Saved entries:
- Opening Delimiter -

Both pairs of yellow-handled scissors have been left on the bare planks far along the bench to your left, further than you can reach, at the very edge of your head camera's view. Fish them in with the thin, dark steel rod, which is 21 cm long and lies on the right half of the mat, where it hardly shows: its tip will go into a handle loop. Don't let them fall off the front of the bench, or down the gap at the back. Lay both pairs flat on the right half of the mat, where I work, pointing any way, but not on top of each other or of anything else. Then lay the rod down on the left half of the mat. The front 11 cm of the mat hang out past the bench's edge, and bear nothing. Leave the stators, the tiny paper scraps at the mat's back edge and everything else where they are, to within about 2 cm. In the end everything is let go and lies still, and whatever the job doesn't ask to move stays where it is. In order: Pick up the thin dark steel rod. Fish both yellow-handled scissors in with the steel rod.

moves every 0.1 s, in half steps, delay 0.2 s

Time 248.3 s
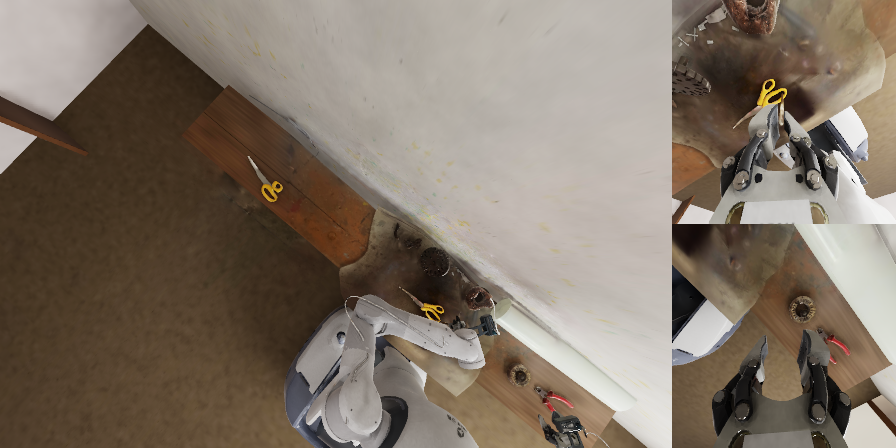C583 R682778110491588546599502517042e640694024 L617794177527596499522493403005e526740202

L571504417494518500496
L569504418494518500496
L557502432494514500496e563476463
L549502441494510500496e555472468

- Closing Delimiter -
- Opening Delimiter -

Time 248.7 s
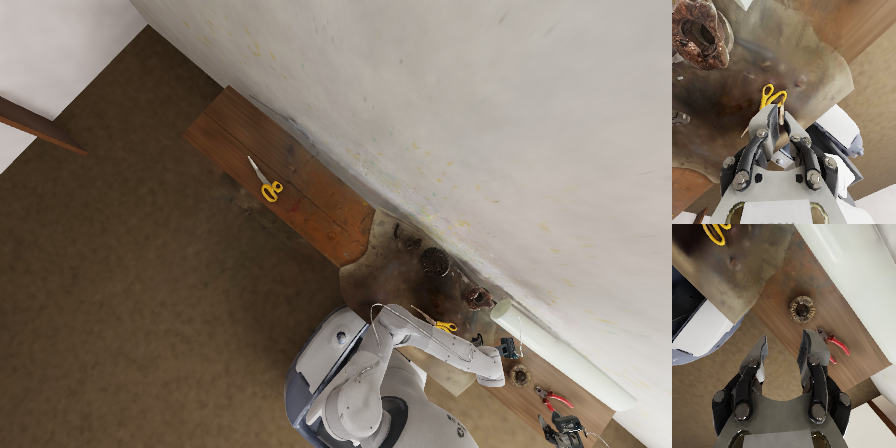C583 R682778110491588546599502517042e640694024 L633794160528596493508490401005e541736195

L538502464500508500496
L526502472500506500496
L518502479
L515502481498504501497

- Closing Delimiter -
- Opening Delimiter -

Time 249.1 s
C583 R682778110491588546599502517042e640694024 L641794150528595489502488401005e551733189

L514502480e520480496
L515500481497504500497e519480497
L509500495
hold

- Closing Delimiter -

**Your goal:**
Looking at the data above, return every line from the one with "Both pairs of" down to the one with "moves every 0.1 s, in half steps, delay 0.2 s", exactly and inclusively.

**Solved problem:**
Both pairs of yellow-handled scissors have been left on the bare planks far along the bench to your left, further than you can reach, at the very edge of your head camera's view. Fish them in with the thin, dark steel rod, which is 21 cm long and lies on the right half of the mat, where it hardly shows: its tip will go into a handle loop. Don't let them fall off the front of the bench, or down the gap at the back. Lay both pairs flat on the right half of the mat, where I work, pointing any way, but not on top of each other or of anything else. Then lay the rod down on the left half of the mat. The front 11 cm of the mat hang out past the bench's edge, and bear nothing. Leave the stators, the tiny paper scraps at the mat's back edge and everything else where they are, to within about 2 cm. In the end everything is let go and lies still, and whatever the job doesn't ask to move stays where it is. In order: Pick up the thin dark steel rod. Fish both yellow-handled scissors in with the steel rod.

moves every 0.1 s, in half steps, delay 0.2 s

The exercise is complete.